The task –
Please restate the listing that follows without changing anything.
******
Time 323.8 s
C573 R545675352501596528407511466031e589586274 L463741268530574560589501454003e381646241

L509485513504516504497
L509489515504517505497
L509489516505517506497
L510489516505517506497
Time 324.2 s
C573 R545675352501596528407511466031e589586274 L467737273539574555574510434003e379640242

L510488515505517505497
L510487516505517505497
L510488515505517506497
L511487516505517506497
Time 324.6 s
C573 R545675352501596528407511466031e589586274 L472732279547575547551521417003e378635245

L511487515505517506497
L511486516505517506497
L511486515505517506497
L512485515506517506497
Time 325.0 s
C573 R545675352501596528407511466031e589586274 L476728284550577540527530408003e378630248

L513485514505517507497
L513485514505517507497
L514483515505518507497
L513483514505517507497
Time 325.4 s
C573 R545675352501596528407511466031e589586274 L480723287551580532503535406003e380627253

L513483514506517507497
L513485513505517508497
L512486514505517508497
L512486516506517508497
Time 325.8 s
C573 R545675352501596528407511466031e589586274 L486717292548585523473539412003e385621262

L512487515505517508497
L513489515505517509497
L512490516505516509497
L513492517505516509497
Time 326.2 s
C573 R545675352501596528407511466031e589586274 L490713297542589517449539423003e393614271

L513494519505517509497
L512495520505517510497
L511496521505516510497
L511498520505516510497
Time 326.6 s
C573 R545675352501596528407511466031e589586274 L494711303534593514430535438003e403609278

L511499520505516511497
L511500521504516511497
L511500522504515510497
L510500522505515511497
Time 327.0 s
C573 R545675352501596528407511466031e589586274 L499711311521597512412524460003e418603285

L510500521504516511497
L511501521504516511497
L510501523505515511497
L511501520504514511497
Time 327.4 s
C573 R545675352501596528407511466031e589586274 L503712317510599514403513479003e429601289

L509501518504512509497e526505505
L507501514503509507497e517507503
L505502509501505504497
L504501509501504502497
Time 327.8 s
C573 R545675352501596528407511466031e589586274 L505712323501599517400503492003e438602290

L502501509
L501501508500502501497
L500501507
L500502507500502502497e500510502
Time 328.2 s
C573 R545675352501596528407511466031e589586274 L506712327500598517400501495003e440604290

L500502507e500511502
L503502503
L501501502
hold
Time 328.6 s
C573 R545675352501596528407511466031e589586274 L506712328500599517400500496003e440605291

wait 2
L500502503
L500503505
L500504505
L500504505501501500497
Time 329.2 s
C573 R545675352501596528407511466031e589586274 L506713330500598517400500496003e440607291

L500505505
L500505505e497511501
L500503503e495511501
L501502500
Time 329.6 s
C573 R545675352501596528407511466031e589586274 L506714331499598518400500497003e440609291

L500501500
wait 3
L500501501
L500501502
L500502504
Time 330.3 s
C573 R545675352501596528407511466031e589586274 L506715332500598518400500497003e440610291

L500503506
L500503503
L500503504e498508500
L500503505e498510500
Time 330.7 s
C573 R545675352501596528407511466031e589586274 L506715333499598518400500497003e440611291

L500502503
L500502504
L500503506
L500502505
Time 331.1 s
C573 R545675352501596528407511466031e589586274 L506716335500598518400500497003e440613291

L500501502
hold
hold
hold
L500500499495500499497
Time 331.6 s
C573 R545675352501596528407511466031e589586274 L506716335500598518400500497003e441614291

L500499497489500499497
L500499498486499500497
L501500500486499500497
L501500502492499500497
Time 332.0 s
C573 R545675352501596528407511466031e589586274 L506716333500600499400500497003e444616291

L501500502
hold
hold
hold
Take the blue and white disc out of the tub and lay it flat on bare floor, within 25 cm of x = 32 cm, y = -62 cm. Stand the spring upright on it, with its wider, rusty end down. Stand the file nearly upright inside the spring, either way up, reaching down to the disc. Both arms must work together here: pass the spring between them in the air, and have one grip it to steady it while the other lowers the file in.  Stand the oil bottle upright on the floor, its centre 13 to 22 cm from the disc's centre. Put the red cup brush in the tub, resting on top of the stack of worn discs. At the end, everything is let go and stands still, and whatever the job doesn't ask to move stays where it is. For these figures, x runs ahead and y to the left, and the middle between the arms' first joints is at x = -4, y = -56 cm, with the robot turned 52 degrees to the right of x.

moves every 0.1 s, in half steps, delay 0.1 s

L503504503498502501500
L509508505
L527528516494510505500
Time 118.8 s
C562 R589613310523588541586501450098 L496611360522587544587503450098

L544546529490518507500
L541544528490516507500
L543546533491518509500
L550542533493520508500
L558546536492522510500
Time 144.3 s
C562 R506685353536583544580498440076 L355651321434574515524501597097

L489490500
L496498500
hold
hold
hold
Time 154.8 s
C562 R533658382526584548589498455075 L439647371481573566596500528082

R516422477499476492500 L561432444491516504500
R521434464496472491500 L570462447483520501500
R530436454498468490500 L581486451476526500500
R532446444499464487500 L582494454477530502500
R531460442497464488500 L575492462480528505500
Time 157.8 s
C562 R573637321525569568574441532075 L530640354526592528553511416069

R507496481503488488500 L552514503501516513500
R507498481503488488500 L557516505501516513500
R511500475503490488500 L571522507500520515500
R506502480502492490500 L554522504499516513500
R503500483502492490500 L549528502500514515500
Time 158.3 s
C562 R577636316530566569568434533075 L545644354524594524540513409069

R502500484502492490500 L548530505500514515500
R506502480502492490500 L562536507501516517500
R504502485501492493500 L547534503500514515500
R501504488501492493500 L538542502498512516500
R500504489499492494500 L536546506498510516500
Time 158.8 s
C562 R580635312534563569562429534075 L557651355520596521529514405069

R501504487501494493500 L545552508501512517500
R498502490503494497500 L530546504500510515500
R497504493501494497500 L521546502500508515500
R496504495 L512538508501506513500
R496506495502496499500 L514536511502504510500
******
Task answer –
Time 323.8 s
C573 R545675352501596528407511466031e589586274 L463741268530574560589501454003e381646241

L509485513504516504497
L509489515504517505497
L509489516505517506497
L510489516505517506497
Time 324.2 s
C573 R545675352501596528407511466031e589586274 L467737273539574555574510434003e379640242

L510488515505517505497
L510487516505517505497
L510488515505517506497
L511487516505517506497
Time 324.6 s
C573 R545675352501596528407511466031e589586274 L472732279547575547551521417003e378635245

L511487515505517506497
L511486516505517506497
L511486515505517506497
L512485515506517506497
Time 325.0 s
C573 R545675352501596528407511466031e589586274 L476728284550577540527530408003e378630248

L513485514505517507497
L513485514505517507497
L514483515505518507497
L513483514505517507497
Time 325.4 s
C573 R545675352501596528407511466031e589586274 L480723287551580532503535406003e380627253

L513483514506517507497
L513485513505517508497
L512486514505517508497
L512486516506517508497
Time 325.8 s
C573 R545675352501596528407511466031e589586274 L486717292548585523473539412003e385621262

L512487515505517508497
L513489515505517509497
L512490516505516509497
L513492517505516509497
Time 326.2 s
C573 R545675352501596528407511466031e589586274 L490713297542589517449539423003e393614271

L513494519505517509497
L512495520505517510497
L511496521505516510497
L511498520505516510497
Time 326.6 s
C573 R545675352501596528407511466031e589586274 L494711303534593514430535438003e403609278

L511499520505516511497
L511500521504516511497
L511500522504515510497
L510500522505515511497
Time 327.0 s
C573 R545675352501596528407511466031e589586274 L499711311521597512412524460003e418603285

L510500521504516511497
L511501521504516511497
L510501523505515511497
L511501520504514511497
Time 327.4 s
C573 R545675352501596528407511466031e589586274 L503712317510599514403513479003e429601289

L509501518504512509497e526505505
L507501514503509507497e517507503
L505502509501505504497
L504501509501504502497
Time 327.8 s
C573 R545675352501596528407511466031e589586274 L505712323501599517400503492003e438602290

L502501509
L501501508500502501497
L500501507
L500502507500502502497e500510502
Time 328.2 s
C573 R545675352501596528407511466031e589586274 L506712327500598517400501495003e440604290

L500502507e500511502
L503502503
L501501502
hold
Time 328.6 s
C573 R545675352501596528407511466031e589586274 L506712328500599517400500496003e440605291

wait 2
L500502503
L500503505
L500504505
L500504505501501500497
Time 329.2 s
C573 R545675352501596528407511466031e589586274 L506713330500598517400500496003e440607291

L500505505
L500505505e497511501
L500503503e495511501
L501502500
Time 329.6 s
C573 R545675352501596528407511466031e589586274 L506714331499598518400500497003e440609291

L500501500
wait 3
L500501501
L500501502
L500502504
Time 330.3 s
C573 R545675352501596528407511466031e589586274 L506715332500598518400500497003e440610291

L500503506
L500503503
L500503504e498508500
L500503505e498510500
Time 330.7 s
C573 R545675352501596528407511466031e589586274 L506715333499598518400500497003e440611291

L500502503
L500502504
L500503506
L500502505
Time 331.1 s
C573 R545675352501596528407511466031e589586274 L506716335500598518400500497003e440613291

L500501502
hold
hold
hold
L500500499495500499497
Time 331.6 s
C573 R545675352501596528407511466031e589586274 L506716335500598518400500497003e441614291

L500499497489500499497
L500499498486499500497
L501500500486499500497
L501500502492499500497
Time 332.0 s
C573 R545675352501596528407511466031e589586274 L506716333500600499400500497003e444616291

L501500502
hold
hold
hold
Take the blue and white disc out of the tub and lay it flat on bare floor, within 25 cm of x = 32 cm, y = -62 cm. Stand the spring upright on it, with its wider, rusty end down. Stand the file nearly upright inside the spring, either way up, reaching down to the disc. Both arms must work together here: pass the spring between them in the air, and have one grip it to steady it while the other lowers the file in.  Stand the oil bottle upright on the floor, its centre 13 to 22 cm from the disc's centre. Put the red cup brush in the tub, resting on top of the stack of worn discs. At the end, everything is let go and stands still, and whatever the job doesn't ask to move stays where it is. For these figures, x runs ahead and y to the left, and the middle between the arms' first joints is at x = -4, y = -56 cm, with the robot turned 52 degrees to the right of x.

moves every 0.1 s, in half steps, delay 0.1 s

L503504503498502501500
L509508505
L527528516494510505500
Time 118.8 s
C562 R589613310523588541586501450098 L496611360522587544587503450098

L544546529490518507500
L541544528490516507500
L543546533491518509500
L550542533493520508500
L558546536492522510500
Time 144.3 s
C562 R506685353536583544580498440076 L355651321434574515524501597097

L489490500
L496498500
hold
hold
hold
Time 154.8 s
C562 R533658382526584548589498455075 L439647371481573566596500528082

R516422477499476492500 L561432444491516504500
R521434464496472491500 L570462447483520501500
R530436454498468490500 L581486451476526500500
R532446444499464487500 L582494454477530502500
R531460442497464488500 L575492462480528505500
Time 157.8 s
C562 R573637321525569568574441532075 L530640354526592528553511416069

R507496481503488488500 L552514503501516513500
R507498481503488488500 L557516505501516513500
R511500475503490488500 L571522507500520515500
R506502480502492490500 L554522504499516513500
R503500483502492490500 L549528502500514515500
Time 158.3 s
C562 R577636316530566569568434533075 L545644354524594524540513409069

R502500484502492490500 L548530505500514515500
R506502480502492490500 L562536507501516517500
R504502485501492493500 L547534503500514515500
R501504488501492493500 L538542502498512516500
R500504489499492494500 L536546506498510516500
Time 158.8 s
C562 R580635312534563569562429534075 L557651355520596521529514405069

R501504487501494493500 L545552508501512517500
R498502490503494497500 L530546504500510515500
R497504493501494497500 L521546502500508515500
R496504495 L512538508501506513500
R496506495502496499500 L514536511502504510500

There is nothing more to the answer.